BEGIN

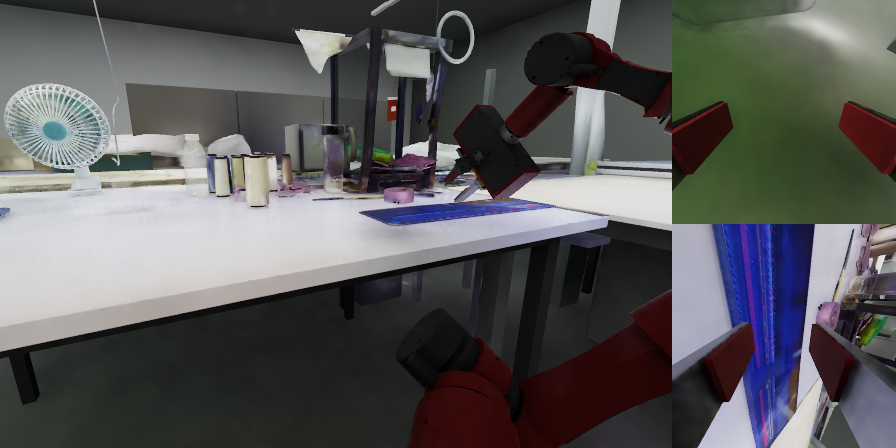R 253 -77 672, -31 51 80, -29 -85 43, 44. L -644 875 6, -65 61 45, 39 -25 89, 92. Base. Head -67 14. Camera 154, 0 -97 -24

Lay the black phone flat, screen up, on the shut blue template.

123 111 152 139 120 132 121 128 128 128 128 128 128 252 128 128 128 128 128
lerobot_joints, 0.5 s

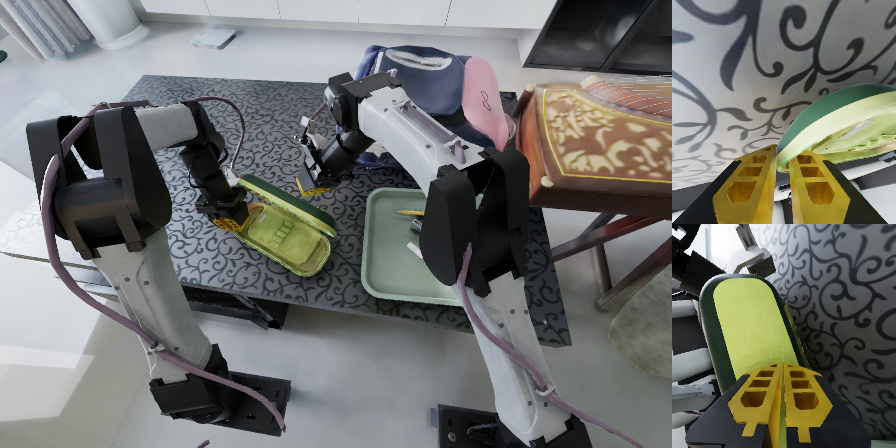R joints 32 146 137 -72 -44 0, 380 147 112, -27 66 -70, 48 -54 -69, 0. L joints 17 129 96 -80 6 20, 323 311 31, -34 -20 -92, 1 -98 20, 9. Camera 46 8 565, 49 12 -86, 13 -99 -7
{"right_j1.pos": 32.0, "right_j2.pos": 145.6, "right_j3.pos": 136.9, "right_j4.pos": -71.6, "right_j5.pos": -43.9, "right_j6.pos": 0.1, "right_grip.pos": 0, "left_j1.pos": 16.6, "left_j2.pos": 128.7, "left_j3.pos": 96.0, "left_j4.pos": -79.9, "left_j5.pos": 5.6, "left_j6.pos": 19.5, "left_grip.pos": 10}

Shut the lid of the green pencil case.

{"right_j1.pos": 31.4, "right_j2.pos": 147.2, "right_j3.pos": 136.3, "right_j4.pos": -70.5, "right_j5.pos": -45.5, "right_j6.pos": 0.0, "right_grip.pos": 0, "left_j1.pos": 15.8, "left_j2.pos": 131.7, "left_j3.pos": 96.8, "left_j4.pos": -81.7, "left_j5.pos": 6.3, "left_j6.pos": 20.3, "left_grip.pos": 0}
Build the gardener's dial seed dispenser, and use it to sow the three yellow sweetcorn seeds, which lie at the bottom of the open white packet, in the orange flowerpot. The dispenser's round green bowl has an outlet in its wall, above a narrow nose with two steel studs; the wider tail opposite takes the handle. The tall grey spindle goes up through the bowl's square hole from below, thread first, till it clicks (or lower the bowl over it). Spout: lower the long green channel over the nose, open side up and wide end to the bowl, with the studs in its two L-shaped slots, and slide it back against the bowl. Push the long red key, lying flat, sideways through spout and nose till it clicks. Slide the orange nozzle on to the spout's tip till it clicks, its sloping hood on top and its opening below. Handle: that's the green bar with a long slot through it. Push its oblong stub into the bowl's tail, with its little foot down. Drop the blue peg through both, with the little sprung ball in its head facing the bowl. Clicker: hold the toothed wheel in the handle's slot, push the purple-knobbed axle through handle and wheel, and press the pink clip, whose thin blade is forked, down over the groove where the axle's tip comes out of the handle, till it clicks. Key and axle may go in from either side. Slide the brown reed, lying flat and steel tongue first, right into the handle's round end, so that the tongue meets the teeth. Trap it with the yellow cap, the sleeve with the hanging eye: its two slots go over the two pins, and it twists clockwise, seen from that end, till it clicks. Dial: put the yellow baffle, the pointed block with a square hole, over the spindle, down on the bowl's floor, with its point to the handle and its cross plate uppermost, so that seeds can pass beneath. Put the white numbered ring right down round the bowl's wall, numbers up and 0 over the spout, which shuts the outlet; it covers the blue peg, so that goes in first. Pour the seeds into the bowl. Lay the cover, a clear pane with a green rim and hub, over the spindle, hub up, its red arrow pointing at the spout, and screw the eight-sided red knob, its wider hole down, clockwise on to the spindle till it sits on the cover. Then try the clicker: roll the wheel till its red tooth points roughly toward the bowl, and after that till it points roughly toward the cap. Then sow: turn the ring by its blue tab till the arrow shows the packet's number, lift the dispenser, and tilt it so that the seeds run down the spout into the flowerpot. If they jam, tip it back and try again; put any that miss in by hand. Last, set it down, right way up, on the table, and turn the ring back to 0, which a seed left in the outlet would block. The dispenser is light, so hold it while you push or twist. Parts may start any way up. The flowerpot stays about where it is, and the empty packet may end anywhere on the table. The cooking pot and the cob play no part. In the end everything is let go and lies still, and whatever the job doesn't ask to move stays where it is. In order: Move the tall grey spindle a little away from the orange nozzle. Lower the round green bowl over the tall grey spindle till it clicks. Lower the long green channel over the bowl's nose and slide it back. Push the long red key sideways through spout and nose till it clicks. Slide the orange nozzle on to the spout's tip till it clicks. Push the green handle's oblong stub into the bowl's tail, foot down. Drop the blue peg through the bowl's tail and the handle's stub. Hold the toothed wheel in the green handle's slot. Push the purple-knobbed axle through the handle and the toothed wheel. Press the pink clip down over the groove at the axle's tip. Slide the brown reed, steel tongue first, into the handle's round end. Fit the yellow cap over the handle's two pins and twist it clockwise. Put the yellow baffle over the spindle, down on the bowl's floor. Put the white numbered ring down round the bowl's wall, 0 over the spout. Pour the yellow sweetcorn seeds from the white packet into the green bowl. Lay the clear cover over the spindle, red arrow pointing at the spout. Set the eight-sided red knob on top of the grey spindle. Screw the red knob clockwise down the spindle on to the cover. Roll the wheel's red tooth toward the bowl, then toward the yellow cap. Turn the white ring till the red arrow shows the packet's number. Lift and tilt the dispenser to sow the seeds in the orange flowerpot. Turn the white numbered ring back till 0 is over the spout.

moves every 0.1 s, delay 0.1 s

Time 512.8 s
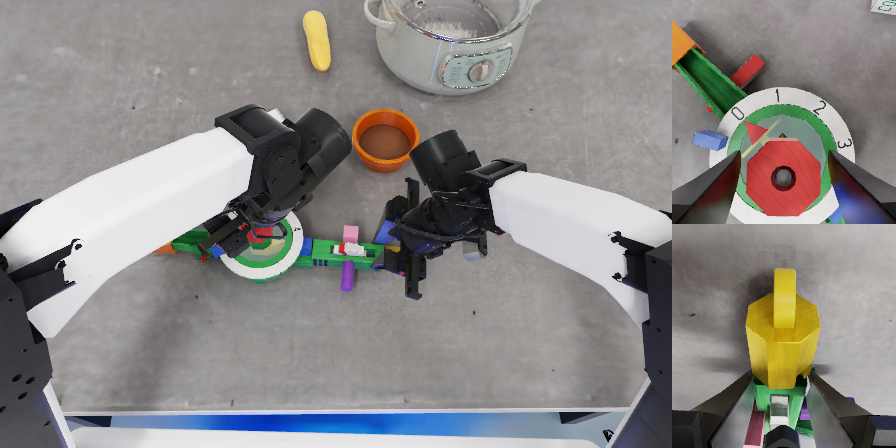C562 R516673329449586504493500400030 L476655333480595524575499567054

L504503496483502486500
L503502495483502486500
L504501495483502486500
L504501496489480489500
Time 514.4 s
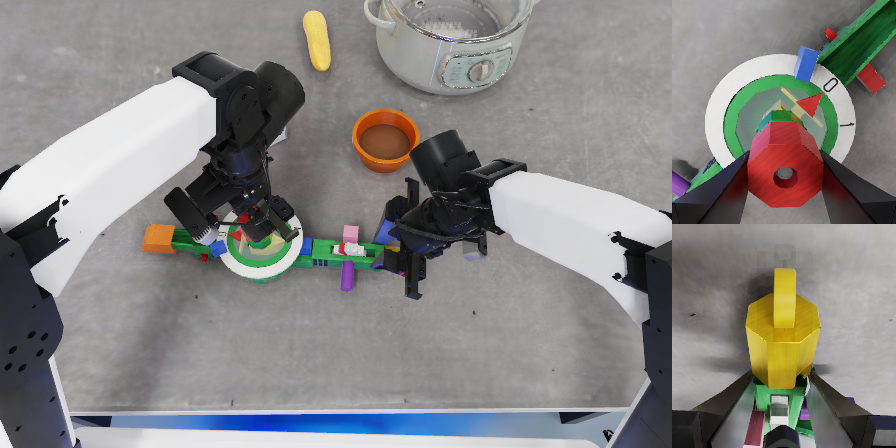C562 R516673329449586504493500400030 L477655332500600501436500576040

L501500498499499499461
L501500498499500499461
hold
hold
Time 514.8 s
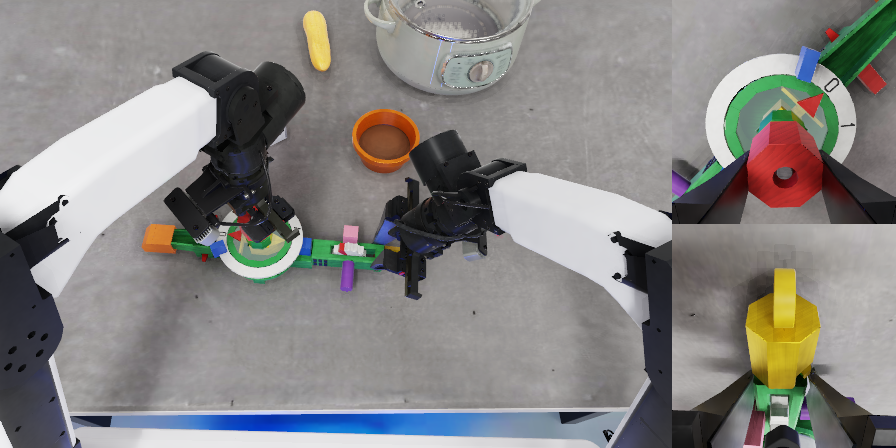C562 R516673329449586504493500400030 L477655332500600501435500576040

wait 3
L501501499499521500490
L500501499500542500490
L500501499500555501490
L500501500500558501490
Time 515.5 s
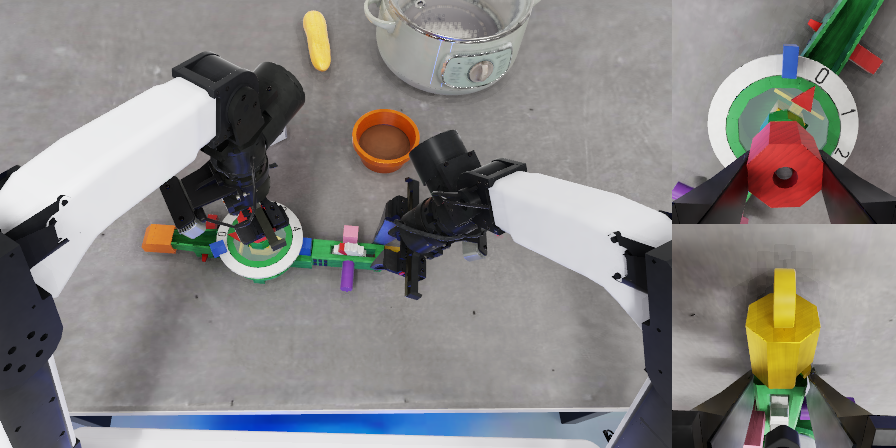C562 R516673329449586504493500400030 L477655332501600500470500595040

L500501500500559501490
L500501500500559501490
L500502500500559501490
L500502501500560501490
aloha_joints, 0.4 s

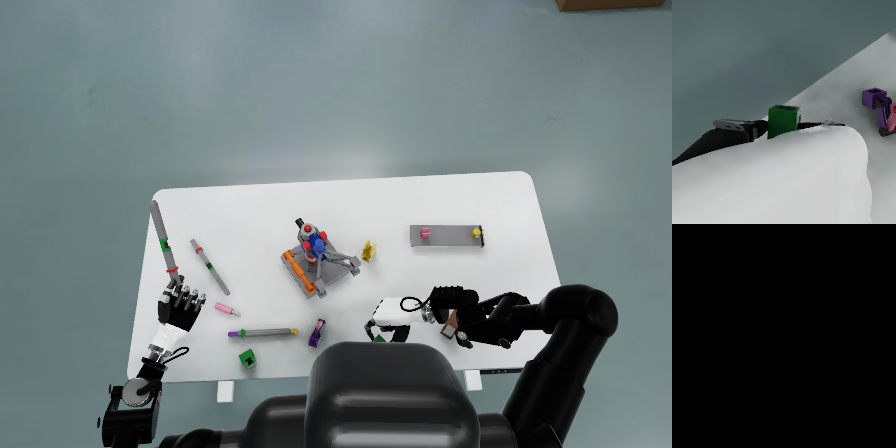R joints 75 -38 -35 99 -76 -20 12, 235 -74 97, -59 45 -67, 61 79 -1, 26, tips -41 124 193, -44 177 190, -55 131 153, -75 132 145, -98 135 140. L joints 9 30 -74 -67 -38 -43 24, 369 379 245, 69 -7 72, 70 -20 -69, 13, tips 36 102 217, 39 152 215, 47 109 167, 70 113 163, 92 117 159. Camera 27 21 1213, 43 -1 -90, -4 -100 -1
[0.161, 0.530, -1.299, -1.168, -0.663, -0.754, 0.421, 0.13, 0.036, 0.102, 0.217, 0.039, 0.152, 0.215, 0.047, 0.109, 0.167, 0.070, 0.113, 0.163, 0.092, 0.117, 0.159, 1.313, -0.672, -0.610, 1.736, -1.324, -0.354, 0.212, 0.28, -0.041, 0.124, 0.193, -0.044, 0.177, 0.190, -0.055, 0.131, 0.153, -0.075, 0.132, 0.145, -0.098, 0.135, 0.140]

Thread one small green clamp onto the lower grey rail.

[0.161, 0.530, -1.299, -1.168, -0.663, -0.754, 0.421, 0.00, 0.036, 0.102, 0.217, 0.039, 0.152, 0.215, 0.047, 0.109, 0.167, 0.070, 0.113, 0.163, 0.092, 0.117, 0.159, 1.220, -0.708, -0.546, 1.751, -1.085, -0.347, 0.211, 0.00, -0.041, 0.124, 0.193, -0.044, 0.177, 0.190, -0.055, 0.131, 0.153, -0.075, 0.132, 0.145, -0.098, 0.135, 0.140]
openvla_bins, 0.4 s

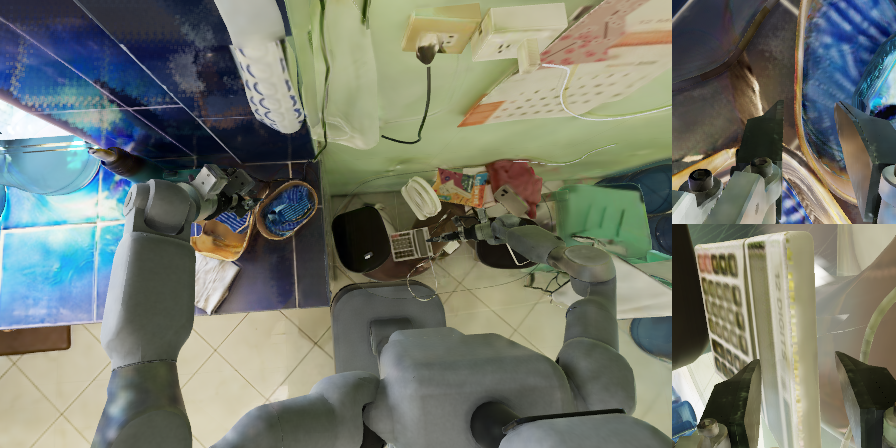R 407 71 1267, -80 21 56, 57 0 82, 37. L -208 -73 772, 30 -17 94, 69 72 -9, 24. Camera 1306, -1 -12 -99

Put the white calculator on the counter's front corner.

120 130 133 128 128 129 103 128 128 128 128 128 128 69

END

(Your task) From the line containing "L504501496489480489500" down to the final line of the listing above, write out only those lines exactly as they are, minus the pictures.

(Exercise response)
L504501496489480489500
Time 514.4 s
C562 R516673329449586504493500400030 L477655332500600501436500576040

L501500498499499499461
L501500498499500499461
hold
hold
Time 514.8 s
C562 R516673329449586504493500400030 L477655332500600501435500576040

wait 3
L501501499499521500490
L500501499500542500490
L500501499500555501490
L500501500500558501490
Time 515.5 s
C562 R516673329449586504493500400030 L477655332501600500470500595040

L500501500500559501490
L500501500500559501490
L500502500500559501490
L500502501500560501490
aloha_joints, 0.4 s

R joints 75 -38 -35 99 -76 -20 12, 235 -74 97, -59 45 -67, 61 79 -1, 26, tips -41 124 193, -44 177 190, -55 131 153, -75 132 145, -98 135 140. L joints 9 30 -74 -67 -38 -43 24, 369 379 245, 69 -7 72, 70 -20 -69, 13, tips 36 102 217, 39 152 215, 47 109 167, 70 113 163, 92 117 159. Camera 27 21 1213, 43 -1 -90, -4 -100 -1
[0.161, 0.530, -1.299, -1.168, -0.663, -0.754, 0.421, 0.13, 0.036, 0.102, 0.217, 0.039, 0.152, 0.215, 0.047, 0.109, 0.167, 0.070, 0.113, 0.163, 0.092, 0.117, 0.159, 1.313, -0.672, -0.610, 1.736, -1.324, -0.354, 0.212, 0.28, -0.041, 0.124, 0.193, -0.044, 0.177, 0.190, -0.055, 0.131, 0.153, -0.075, 0.132, 0.145, -0.098, 0.135, 0.140]

Thread one small green clamp onto the lower grey rail.

[0.161, 0.530, -1.299, -1.168, -0.663, -0.754, 0.421, 0.00, 0.036, 0.102, 0.217, 0.039, 0.152, 0.215, 0.047, 0.109, 0.167, 0.070, 0.113, 0.163, 0.092, 0.117, 0.159, 1.220, -0.708, -0.546, 1.751, -1.085, -0.347, 0.211, 0.00, -0.041, 0.124, 0.193, -0.044, 0.177, 0.190, -0.055, 0.131, 0.153, -0.075, 0.132, 0.145, -0.098, 0.135, 0.140]
openvla_bins, 0.4 s

R 407 71 1267, -80 21 56, 57 0 82, 37. L -208 -73 772, 30 -17 94, 69 72 -9, 24. Camera 1306, -1 -12 -99

Put the white calculator on the counter's front corner.

120 130 133 128 128 129 103 128 128 128 128 128 128 69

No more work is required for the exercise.